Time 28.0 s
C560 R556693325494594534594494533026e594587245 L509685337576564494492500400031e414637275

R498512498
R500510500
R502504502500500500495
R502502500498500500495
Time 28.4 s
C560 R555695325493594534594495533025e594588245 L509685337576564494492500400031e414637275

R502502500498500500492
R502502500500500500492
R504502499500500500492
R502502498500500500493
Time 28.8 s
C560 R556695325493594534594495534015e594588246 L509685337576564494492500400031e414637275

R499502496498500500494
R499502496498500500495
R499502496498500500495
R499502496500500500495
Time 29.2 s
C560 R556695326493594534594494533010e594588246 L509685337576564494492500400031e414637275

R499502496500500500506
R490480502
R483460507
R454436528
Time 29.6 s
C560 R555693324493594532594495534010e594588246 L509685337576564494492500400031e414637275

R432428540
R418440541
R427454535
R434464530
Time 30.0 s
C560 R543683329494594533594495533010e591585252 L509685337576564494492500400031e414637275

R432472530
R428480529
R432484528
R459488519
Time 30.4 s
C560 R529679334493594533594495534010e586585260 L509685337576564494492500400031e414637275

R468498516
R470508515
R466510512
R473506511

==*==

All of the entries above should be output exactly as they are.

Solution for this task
Time 28.0 s
C560 R556693325494594534594494533026e594587245 L509685337576564494492500400031e414637275

R498512498
R500510500
R502504502500500500495
R502502500498500500495
Time 28.4 s
C560 R555695325493594534594495533025e594588245 L509685337576564494492500400031e414637275

R502502500498500500492
R502502500500500500492
R504502499500500500492
R502502498500500500493
Time 28.8 s
C560 R556695325493594534594495534015e594588246 L509685337576564494492500400031e414637275

R499502496498500500494
R499502496498500500495
R499502496498500500495
R499502496500500500495
Time 29.2 s
C560 R556695326493594534594494533010e594588246 L509685337576564494492500400031e414637275

R499502496500500500506
R490480502
R483460507
R454436528
Time 29.6 s
C560 R555693324493594532594495534010e594588246 L509685337576564494492500400031e414637275

R432428540
R418440541
R427454535
R434464530
Time 30.0 s
C560 R543683329494594533594495533010e591585252 L509685337576564494492500400031e414637275

R432472530
R428480529
R432484528
R459488519
Time 30.4 s
C560 R529679334493594533594495534010e586585260 L509685337576564494492500400031e414637275

R468498516
R470508515
R466510512
R473506511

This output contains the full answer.